Nature studies

Published May 5, 2010 at 8:10 p.m.
759359-nature-studies 759359-nature-studies New works by Catherine Hamilton and Susan Twaddell
“A bird feeder,” Hamilton writes in her artist statement, “creates an intensified microcosm of the trials and hardships of avian existence.”

 
A DELICATE TOUCH A detail of Hamilton’s “Squirrel II” (2009).

Catherine Hamilton is a longtime birder. So the New York artist and former RISD teacher’s sharply realistic pen drawing of a flapping owl is based on a bird-banding trip to a preserve in New Paltz, New York.
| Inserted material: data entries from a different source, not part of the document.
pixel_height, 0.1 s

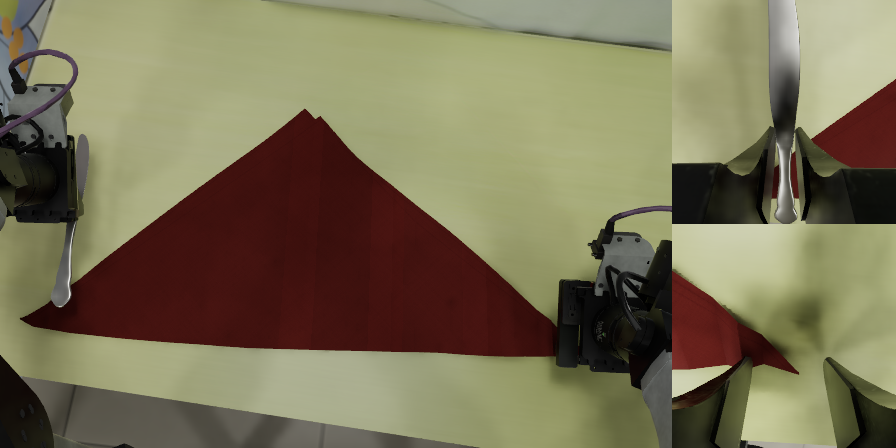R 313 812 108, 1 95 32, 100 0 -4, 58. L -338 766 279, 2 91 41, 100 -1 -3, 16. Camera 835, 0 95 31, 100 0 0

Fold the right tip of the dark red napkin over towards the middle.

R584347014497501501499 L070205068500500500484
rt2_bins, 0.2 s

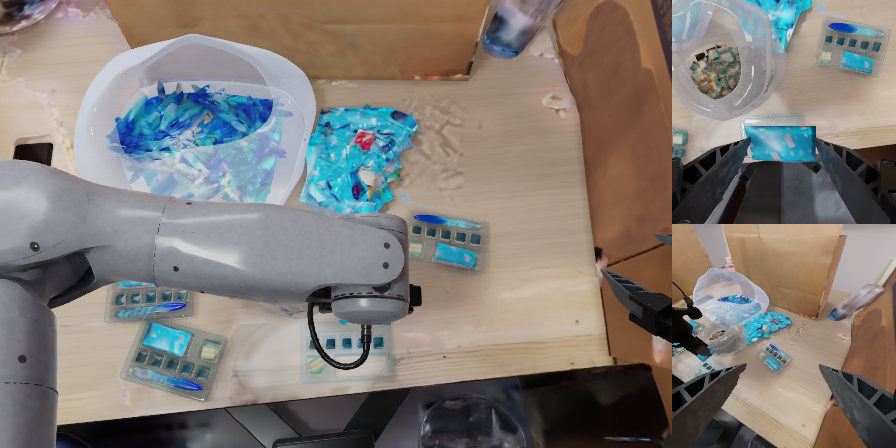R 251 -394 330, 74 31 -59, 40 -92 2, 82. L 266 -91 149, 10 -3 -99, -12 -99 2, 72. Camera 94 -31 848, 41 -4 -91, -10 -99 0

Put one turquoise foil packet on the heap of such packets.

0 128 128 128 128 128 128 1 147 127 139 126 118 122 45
Her soft impressionist watercolor paintings of a red-bellied woodpecker, a black-capped chickadee, and a Carolina wren come from watching the competition among birds for suet and seed at a suburban feeder.

“A bird feeder,” Hamilton writes in her artist statement, “creates an intensified microcosm of the trials and hardships of avian existence. Far from an idyllic peaceable kingdom, the hierarchies and conflicts of a complex avian life are magnified much in the way of urban city living for people.”
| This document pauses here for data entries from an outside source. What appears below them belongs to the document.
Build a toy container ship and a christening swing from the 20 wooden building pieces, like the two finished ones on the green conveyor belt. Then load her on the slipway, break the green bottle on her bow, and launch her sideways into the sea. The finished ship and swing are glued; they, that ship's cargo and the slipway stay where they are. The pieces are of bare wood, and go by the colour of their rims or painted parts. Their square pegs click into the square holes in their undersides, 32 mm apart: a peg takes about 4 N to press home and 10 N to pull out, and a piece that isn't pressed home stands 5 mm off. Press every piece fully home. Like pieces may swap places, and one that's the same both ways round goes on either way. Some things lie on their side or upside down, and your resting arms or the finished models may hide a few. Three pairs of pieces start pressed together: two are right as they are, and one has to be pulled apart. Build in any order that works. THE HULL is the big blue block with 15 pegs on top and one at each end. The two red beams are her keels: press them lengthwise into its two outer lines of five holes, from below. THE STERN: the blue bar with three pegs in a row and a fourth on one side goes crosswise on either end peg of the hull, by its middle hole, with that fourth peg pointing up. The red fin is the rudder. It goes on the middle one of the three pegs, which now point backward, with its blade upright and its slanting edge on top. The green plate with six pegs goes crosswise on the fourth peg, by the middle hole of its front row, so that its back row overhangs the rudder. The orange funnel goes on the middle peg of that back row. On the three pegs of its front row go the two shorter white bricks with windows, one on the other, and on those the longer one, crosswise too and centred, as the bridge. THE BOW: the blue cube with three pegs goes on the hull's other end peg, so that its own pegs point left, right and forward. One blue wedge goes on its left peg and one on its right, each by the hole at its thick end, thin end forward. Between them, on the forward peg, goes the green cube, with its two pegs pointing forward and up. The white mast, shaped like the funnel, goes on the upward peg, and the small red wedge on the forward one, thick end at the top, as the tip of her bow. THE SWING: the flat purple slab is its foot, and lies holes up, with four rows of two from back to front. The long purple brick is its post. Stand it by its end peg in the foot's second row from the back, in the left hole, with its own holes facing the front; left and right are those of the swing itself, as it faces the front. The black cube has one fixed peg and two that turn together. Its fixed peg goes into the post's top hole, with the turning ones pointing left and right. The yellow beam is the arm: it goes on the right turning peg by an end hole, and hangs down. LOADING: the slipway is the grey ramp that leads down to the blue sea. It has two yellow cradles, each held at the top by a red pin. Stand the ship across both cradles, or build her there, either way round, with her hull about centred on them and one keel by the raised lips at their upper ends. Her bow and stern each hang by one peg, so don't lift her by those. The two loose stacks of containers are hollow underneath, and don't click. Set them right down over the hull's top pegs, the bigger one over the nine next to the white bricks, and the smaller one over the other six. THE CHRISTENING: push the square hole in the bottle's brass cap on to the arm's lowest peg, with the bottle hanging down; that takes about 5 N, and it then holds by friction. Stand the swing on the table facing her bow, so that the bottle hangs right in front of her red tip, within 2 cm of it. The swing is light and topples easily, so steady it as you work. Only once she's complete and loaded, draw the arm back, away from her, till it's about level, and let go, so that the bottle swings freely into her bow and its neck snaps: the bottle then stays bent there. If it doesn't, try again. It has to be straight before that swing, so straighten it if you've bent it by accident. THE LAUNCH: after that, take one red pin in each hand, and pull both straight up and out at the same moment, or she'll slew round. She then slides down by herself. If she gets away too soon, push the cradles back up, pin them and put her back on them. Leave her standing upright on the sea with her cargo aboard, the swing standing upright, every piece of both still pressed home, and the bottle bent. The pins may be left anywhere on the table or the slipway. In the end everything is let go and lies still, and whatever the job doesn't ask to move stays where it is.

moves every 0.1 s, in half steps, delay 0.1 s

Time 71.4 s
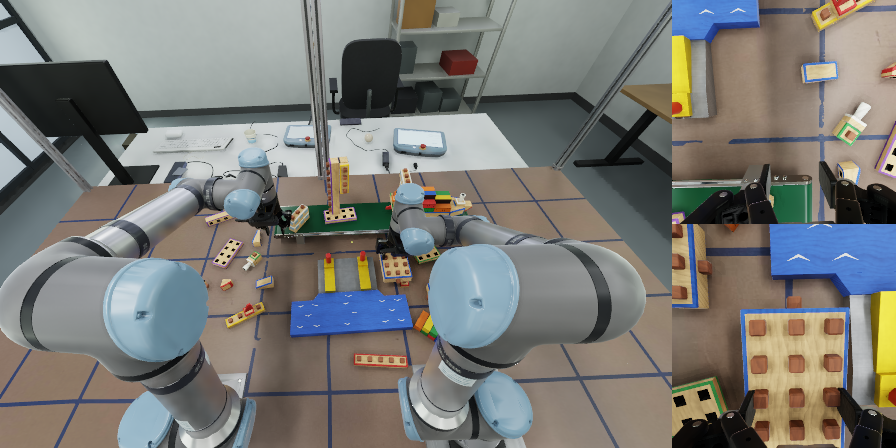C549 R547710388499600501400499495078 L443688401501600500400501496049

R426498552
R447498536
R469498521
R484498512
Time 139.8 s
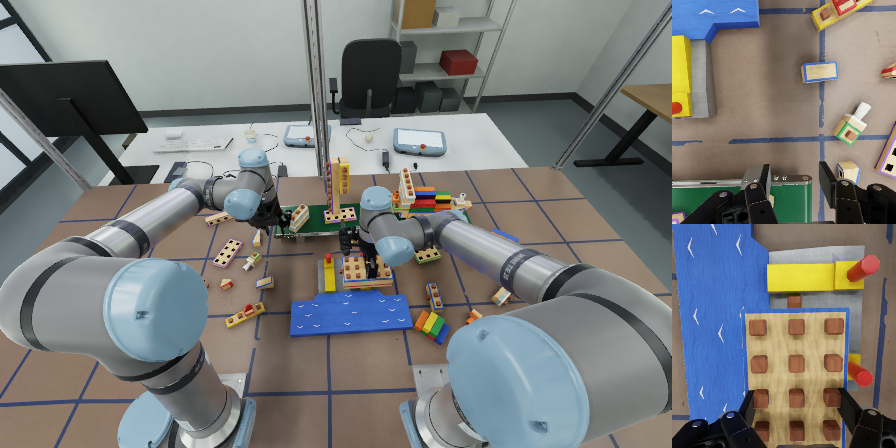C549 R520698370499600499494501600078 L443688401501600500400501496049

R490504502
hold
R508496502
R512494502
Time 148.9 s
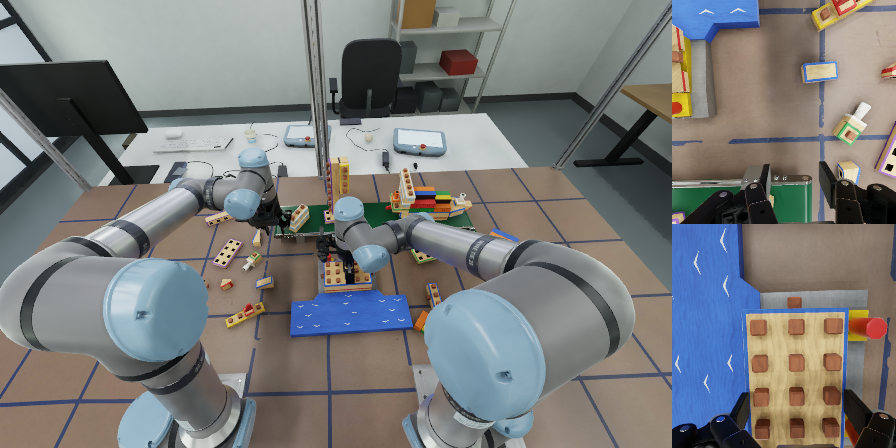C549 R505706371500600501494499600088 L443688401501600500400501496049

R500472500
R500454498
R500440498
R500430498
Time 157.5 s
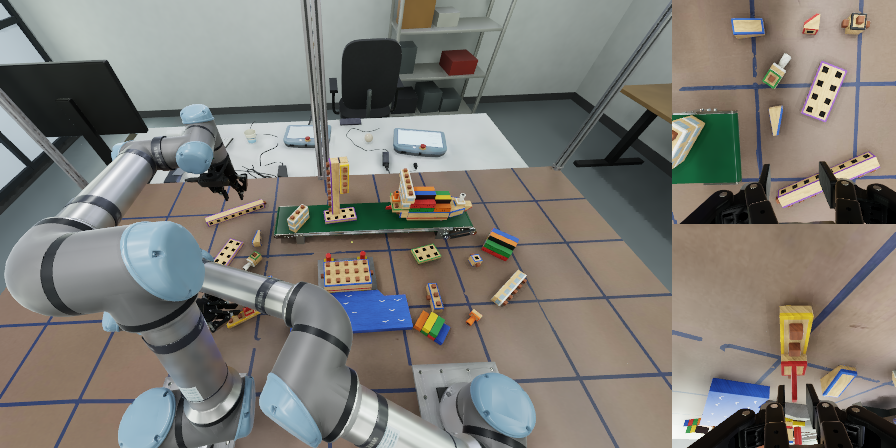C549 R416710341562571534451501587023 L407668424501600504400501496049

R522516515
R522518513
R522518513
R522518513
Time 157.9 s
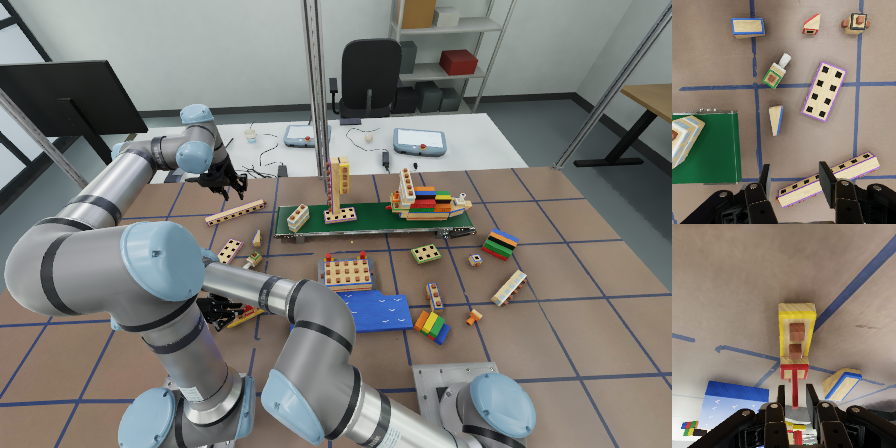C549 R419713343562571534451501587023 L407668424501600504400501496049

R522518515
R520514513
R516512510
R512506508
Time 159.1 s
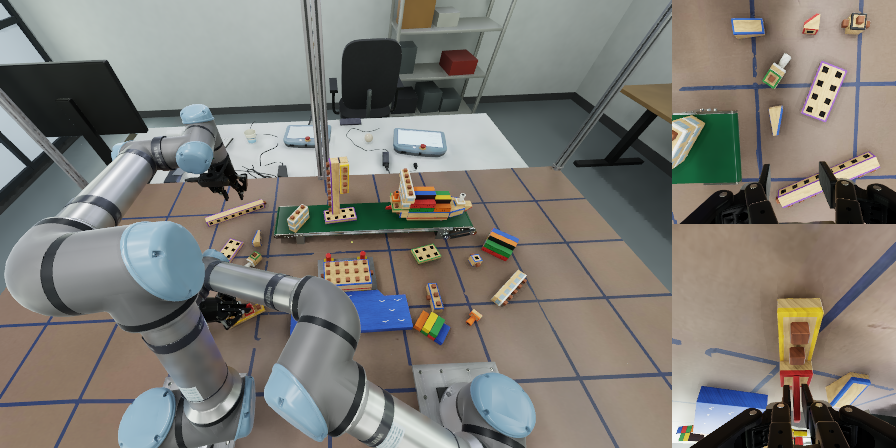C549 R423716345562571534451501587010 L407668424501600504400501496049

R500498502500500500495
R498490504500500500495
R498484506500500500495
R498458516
There’s no doubting Hamilton’s drawing chops, but there can be a rote bird-guide feeling to her images on view at Craftland Gallery (235 Westminster Street, Providence, through May 22). You don’t feel the tension she speaks of in her statement. These feel more like nature studies, like practicing. What’s missing is drama.
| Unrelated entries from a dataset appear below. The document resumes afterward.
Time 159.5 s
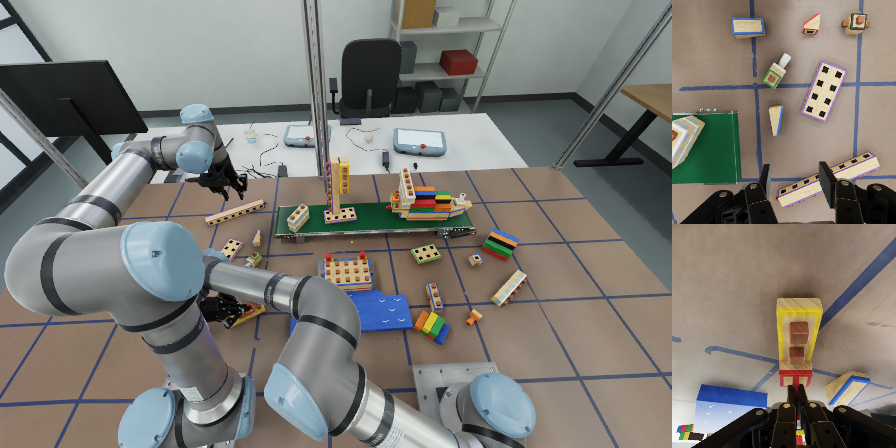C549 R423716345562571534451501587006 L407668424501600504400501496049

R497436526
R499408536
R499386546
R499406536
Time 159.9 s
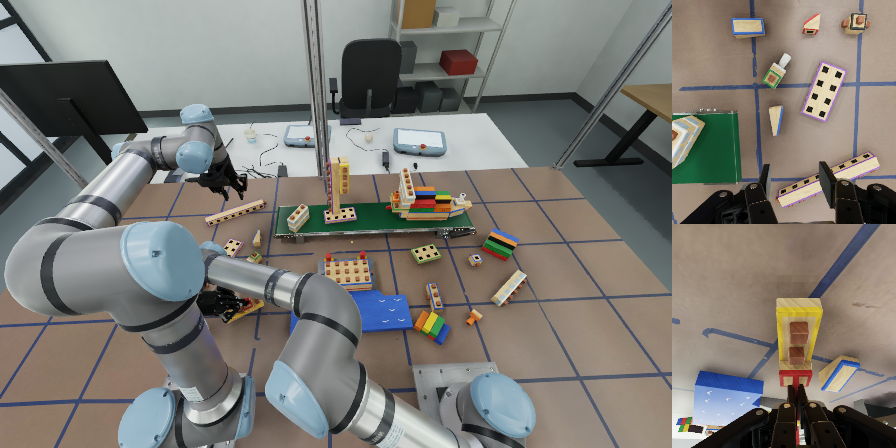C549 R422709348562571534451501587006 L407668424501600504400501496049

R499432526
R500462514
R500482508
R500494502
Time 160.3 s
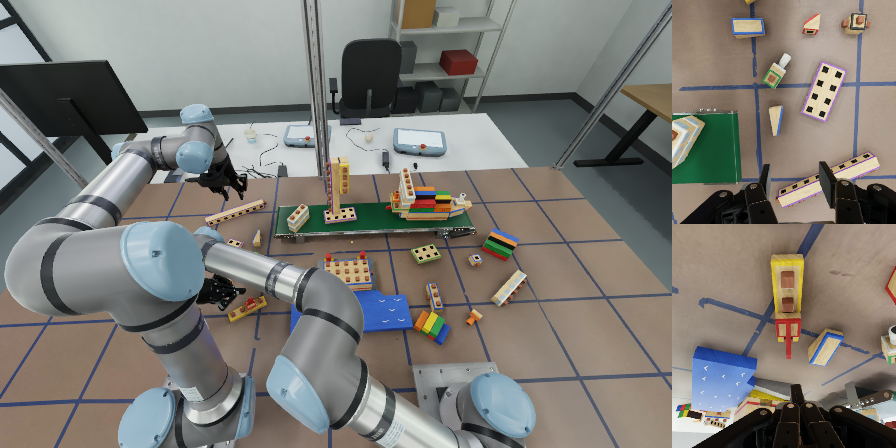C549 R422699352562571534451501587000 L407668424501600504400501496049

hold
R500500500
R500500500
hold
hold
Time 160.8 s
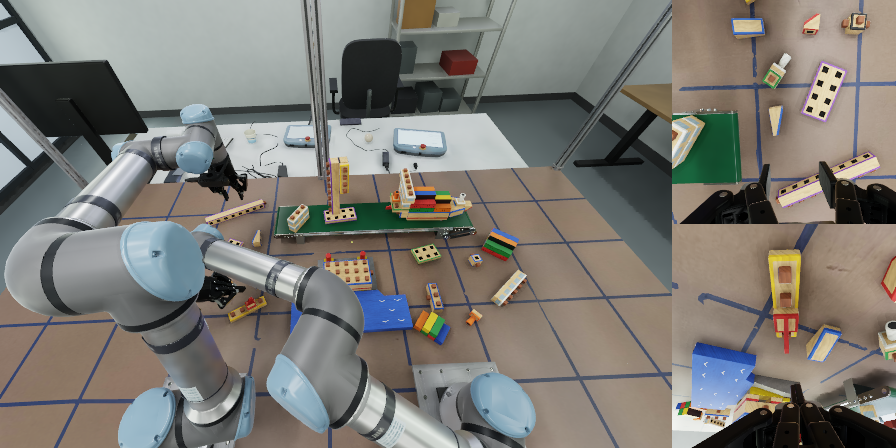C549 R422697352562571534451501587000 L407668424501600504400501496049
Attention to light and a soft focus lend more drama to her ink drawings of trees, meadows, and rivers illuminated by a mystical sun or moonlight glow.

 
APPARITION A detail from Hamilton’s “Rabbit” (2009).
These exacting monochromatic drawings bring to mind the dreamy shots of Pictorialist photographers like F. Holland Day, Alfred Stieglitz, and Edward Steichen from the years bookending the start of the 20th century. They used soft focus to artify their photographs, which were then not considered art, by making them look more akin to the impressionism of painters like James McNeill Whistler.